И я сделала это. В тот вечер, когда такая маленькая я бродила по такому большому Нью-Йорку. Казалось, что все тени будто исчезли. Какая-то легкость и непонятное спокойствие почему-то настигли меня. Я вздохнула, кажется, впервые, так беспечно и свободно набрала кислород в легкие.
В городе кипела жизнь, и было так странно внезапно осознать, что я есть часть этой безумной жизни. Я поняла, что теряю свою юность, зациклившись на том, что произошло когда-то. Все смерти и потери больше не преследовали меня. Я улыбнулась. Так искренне и просто. Эта улыбка ничего не значила. А, возможно, это было моим символом отпущения и покоя. Девочка, что шла навстречу мне, увидела мою улыбку и улыбнулась мне в ответ. Мне почему-то показалось это таким настоящим, таким живым. Вот она, самая настоящая жизнь. То, что я хотела. Радоваться незначительным мелочам. Слушать музыку, от которой трепещет сердце, и чувствовать себя живой.
Ж-и-в-о-й.
Я живая.
Это казалось таким странным.
Даже когда пошёл дождь, когда люди прятались за прилавки магазинов, я просто шла, чувствуя себя как никогда живой. Каждая капля пропитывала мою кожу. Такое спокойствие окутало меня.
Вода…
Это всегда спокойствие.
И я поняла, что это было то, что нужно для меня.
Я теперь не нуждалась в этой силе и в тех людях из того города.
Это просто этап в моей жизни, испытание, которое я прошла. Жизнь идет своим чередом, и я должна жить.
Я не называла тех имен и тот город, будто боясь, что если произнесу или подумаю об этом, то они каким-то образом откажутся возле меня.
— Это Найл. Он был моей первой любовью.
И что-то внутри меня взорвалось.
Я так давно не произносила это имя вслух, даже в мыслях.
— Он был для меня самым важным человеком, кислородом, но теперь я научилась жить без него.
— Ты не связывалась ни с кем из того города?
— Я… Нет, они остались в Бэкон Хиллс… В моём прошлом.
Это было легче сказать, чем я думала.
Отпускать так сложно? Возможно, но после этого, вы почувствуете то, что вам давно было нужно. Спокойствие, покой.

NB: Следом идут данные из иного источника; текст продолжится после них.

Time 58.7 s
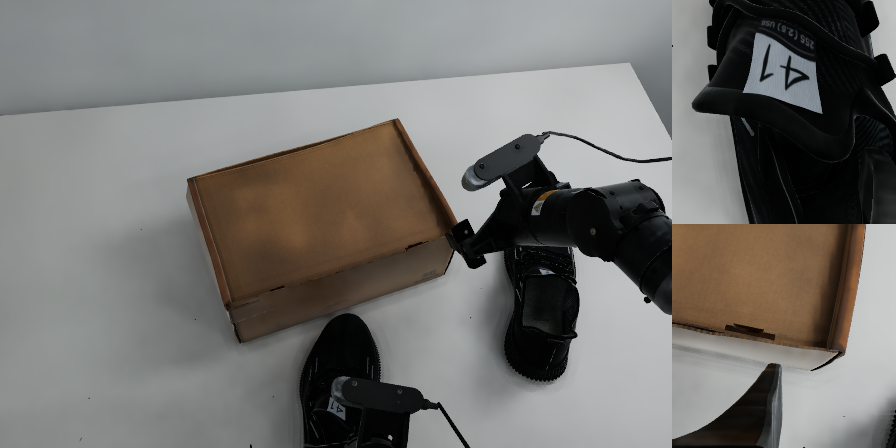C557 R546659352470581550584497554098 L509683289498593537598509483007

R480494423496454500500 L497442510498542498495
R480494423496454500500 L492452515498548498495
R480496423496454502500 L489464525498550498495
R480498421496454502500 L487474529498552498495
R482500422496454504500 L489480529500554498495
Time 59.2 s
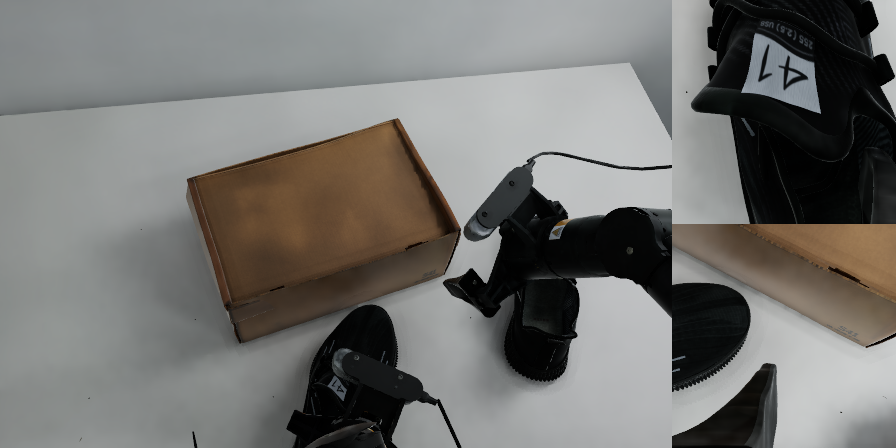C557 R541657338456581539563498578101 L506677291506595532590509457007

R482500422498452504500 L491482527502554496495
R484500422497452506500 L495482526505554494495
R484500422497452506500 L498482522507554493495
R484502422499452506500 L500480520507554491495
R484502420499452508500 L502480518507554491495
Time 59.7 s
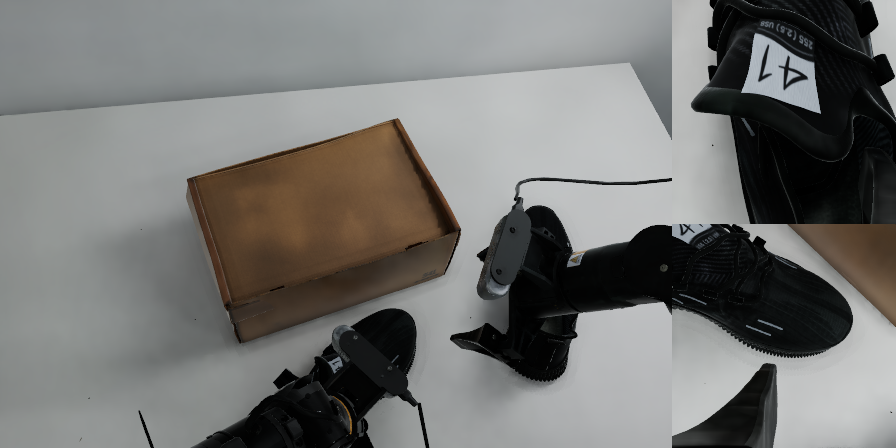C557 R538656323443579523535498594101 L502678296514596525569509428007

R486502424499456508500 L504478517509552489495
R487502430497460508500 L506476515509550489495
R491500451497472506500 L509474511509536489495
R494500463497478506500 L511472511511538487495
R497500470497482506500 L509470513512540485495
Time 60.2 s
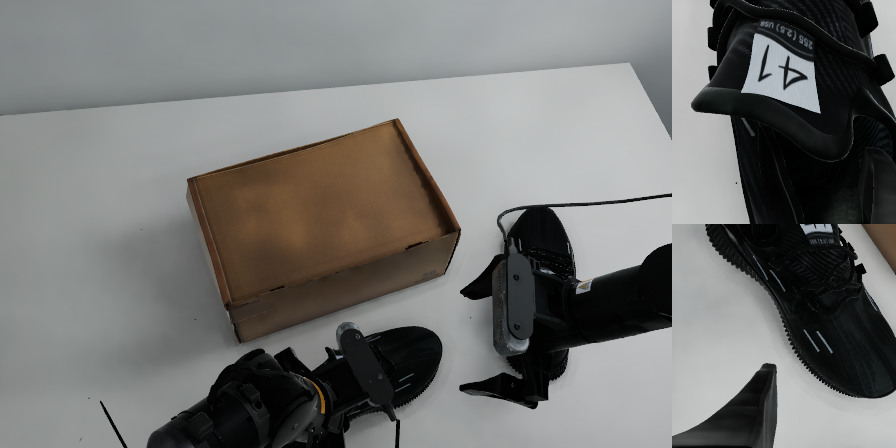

Теперь, может, я, наконец, смогу сказать, что я в порядке.
Мне понадобилось почти три года, чтобы все понять. Это было частью моей жизни, определенный этап, который я прошла. Это всегда будет частью меня, занимать особое место в моём сердце. Я никуда от этого не денусь, ведь не всегда все было так плохо. Было много хороших и прекрасных моментов. Почему я раньше не думала об этом, как об определенном опыте? Даже если было больно, было и весело.
А моё глупое сердце, наконец, спокойно качало кровь по организму. Наконец оно выполняло свою задачу.
Когда я сказала, что не хочу этой силы, не хочу её возвращать, мама почему-то улыбнулась. Она сказала, что я стала такой взрослой.
Ну, уж нет, в этом я сомневаюсь.
Я до сих пор с белым плюшевым медведем сплю, который едва ли не больше меня самой. Хорошо, хоть кровать двуспальная и места хватает нам обоим.
Внезапно на мои плечи опускаются чьи-то руки, и я вскрикиваю от испуга. Разворачиваюсь и готовлюсь послать человека в трёх буквенное турне, но замираю. И воздух весь словно из легких выкачали. Вас когда-нибудь прерывали на полуслове? Вот и у меня сейчас так.
Эти глаза, такие светлые и чистые. Улыбка такая широкая и искренняя. Волосы как всегда в беспорядке и редкие веснушки покрывают лицо.
Он стоит здесь, совсем рядом, улыбается, а мне сразу так трудно дышать и глупое сердце сильно-сильно бьется. Эти крылатые существа в животе табуном летают так, словно готовы вырваться наружу от… Счастья? Любви?
— Трудно было найти тебя, — и я задыхаюсь, падаю в этот омут самых красивых глаз. Его голос такой нежный, с ноткой хрипотцы и я замечаю сигарету за его ухом.
Засранец! Курить удумал? Я этого так не оставлю! Не оставлю ведь?
Нет, он нужен мне. Для полного счастья мне не хватало его. Того, кто покорил моё сердце. Оно словно снова оживает, и не было той боли. Словно его улыбка — самое сильное обезболивающее.
И мне кажется, слова не нужны. Всё и так понятно.